Kitty-corner across the street from the Respite Center, CMC has acquired the square block once anchored by the Ebenezer AME Church, a pillar of the Black community in Stockton, where it plans to develop a new administrative and medical center. 

“We are running out of room here,” said Alfonso Apu, director of behavioral health at CMC. He wants more beds for behavioral health, preferably for longer stays. The homeless population needs more time to get back on their feet. “Here in Stockton the issue is beds -- not enough beds,” Apu said. 

Stockton and San Joaquin County generally have a huge Med-Cal population. CMC’s growth has been driven in large part simply because people need services. Until recently there has not been enough capacity for people served under Medi-Cal, and the private provider networks don’t get reimbursed enough to treat these patients profitably. 
 
How does CMC finance all this expansion? Partly through 
grants from the US Health Resources and Services Administration. But most of its funding comes from regular operating revenue. 

“We are reimbursed at our cost,” Noguera said. “You have to be strategic about your prospective payment rate. As you grow, you add certain types of services, so you can apply for an improved rate, so your cash flow stays strong. It’s called triggering.” 

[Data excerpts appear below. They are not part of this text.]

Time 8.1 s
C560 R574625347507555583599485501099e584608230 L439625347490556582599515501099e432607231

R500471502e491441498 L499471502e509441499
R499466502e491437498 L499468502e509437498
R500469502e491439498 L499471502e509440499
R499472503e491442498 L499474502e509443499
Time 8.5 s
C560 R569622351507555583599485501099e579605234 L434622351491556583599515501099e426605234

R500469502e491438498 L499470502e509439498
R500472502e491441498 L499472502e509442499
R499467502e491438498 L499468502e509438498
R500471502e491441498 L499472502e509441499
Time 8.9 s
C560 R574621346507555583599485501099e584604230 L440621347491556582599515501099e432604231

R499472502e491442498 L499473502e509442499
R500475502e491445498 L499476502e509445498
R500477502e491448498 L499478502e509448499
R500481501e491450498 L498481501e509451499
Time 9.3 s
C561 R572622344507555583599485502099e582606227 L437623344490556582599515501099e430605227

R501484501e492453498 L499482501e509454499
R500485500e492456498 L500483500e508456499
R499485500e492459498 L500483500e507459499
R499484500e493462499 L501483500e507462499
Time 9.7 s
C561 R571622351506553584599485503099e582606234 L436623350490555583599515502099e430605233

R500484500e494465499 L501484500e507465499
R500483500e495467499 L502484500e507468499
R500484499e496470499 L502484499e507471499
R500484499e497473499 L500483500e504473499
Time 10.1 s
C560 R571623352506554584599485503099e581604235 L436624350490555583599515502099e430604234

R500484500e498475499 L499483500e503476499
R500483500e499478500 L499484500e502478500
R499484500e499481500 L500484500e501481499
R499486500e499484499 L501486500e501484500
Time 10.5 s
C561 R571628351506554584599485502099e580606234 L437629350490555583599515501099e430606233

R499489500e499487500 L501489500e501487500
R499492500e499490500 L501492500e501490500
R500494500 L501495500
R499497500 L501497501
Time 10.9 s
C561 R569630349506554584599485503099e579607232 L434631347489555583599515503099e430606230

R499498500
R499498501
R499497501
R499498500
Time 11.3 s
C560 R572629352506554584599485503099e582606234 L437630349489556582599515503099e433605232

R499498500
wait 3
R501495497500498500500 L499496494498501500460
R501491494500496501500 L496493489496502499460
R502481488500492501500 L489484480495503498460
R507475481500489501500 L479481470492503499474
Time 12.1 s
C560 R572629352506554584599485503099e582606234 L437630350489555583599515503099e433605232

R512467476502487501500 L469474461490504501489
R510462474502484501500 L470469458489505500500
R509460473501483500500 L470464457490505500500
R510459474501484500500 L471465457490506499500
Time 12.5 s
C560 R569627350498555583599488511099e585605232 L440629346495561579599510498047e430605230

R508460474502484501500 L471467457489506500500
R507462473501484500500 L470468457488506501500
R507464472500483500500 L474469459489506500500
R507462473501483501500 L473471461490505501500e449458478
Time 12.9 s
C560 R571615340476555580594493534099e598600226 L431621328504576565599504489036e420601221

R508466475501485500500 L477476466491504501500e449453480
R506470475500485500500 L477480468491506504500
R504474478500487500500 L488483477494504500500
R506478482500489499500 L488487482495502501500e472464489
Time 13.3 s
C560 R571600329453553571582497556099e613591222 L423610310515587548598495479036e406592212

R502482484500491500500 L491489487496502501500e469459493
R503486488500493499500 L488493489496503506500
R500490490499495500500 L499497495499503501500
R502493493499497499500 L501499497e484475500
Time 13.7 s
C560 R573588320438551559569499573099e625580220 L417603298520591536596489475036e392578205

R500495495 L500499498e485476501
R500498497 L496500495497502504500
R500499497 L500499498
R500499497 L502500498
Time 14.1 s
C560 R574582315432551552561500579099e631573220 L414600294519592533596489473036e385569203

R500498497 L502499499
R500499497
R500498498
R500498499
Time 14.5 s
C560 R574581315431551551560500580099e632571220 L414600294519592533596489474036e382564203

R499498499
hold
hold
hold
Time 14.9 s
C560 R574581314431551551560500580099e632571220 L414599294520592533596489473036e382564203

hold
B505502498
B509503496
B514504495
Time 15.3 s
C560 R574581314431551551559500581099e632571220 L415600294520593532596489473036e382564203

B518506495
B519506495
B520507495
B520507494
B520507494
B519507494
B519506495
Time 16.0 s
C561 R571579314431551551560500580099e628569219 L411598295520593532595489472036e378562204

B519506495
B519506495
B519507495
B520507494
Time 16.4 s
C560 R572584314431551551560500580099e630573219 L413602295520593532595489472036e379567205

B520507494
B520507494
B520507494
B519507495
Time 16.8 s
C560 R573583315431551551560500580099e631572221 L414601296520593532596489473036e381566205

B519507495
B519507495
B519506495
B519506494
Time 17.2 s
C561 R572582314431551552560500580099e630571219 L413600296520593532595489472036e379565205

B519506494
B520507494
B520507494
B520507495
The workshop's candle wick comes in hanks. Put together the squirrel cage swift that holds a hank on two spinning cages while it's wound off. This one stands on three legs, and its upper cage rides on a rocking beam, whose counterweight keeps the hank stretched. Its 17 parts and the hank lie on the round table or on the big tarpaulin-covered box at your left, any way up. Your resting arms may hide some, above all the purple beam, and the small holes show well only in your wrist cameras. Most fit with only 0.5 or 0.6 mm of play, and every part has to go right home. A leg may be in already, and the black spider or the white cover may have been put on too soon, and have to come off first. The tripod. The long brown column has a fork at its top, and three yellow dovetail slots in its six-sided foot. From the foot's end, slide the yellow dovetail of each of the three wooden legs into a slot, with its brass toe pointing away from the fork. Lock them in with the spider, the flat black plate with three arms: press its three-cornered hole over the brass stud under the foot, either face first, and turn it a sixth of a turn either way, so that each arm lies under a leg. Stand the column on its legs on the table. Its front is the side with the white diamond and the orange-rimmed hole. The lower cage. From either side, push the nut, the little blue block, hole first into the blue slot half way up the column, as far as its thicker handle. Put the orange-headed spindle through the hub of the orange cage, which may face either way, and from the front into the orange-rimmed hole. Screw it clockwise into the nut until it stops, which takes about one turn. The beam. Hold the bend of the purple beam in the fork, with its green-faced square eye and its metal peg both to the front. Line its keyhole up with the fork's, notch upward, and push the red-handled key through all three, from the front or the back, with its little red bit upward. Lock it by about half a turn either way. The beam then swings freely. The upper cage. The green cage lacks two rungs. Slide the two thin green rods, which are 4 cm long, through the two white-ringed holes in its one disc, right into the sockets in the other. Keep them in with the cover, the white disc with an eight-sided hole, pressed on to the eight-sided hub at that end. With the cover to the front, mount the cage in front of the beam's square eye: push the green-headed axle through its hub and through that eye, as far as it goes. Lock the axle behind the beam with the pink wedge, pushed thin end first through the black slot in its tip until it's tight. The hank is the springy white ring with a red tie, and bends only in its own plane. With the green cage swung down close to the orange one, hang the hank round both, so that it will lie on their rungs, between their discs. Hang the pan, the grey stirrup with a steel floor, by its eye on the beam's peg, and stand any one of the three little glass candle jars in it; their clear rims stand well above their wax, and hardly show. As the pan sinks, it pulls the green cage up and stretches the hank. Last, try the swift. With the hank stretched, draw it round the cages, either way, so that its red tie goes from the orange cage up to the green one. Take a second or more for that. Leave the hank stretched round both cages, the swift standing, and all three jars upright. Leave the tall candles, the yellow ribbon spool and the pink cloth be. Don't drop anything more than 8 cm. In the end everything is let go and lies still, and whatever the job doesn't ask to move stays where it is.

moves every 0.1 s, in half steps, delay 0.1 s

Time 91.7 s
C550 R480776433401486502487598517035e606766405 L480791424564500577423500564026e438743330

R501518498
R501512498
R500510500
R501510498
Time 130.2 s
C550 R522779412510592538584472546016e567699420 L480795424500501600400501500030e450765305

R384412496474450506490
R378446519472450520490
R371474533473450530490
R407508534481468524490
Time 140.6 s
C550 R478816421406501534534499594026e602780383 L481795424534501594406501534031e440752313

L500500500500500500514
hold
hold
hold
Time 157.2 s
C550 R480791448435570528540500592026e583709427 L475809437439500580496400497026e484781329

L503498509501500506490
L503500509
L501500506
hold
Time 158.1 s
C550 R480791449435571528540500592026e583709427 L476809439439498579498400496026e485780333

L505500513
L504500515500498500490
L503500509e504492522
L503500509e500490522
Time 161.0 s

And it doesn’t hurt that the practices that CMC is acquiring bring with them a strong patient base and good finances. “The two pediatric practices, they came with a nice chunk of patients and staff already very productive,” Noguera said. “From Day One, we had revenue flow. We did not have to start from zero and move up. You just have to have revenue. We do not have deep pockets.”

Across all entities, there is a growing acknowledgement that behavioral health should be offered in an integrated setting, with an emphasis on prevention. The majority of people who need behavioral health treatment have problems of low or moderate intensity, for issues like anxiety or depression. 

“We don’t want them to escalate into severe mental illness,” Noguera said. “Building a base of easily accessible mental health services is very important in avoiding and preventing people needing more advanced, severe mental health care.”

The Respite Center is only the latest in a spate of building projects and service expansions CMC has undertaken over the past two years. They include:

  • A new substance abuse treatment center and a medical office, both in Tracy.
  • A 20,000-square-foot medical center in a large shopping mall in Stockton, renovated for $3.5 million, including $1 million from the federal government.
  • Taking over two large private pediatric practices serving very low-income children. 
  • Assuming control of two smaller clinics in Lodi run by Adventist Health. The clientele were mostly Medi-Cal patients needing behavioral health services.
  • Developing a new student health center at San Joaquin Delta College. 
  • Starting a small health center for the Stockton Unified School District that can offer vaccinations and health screenings for underserved or uninsured children.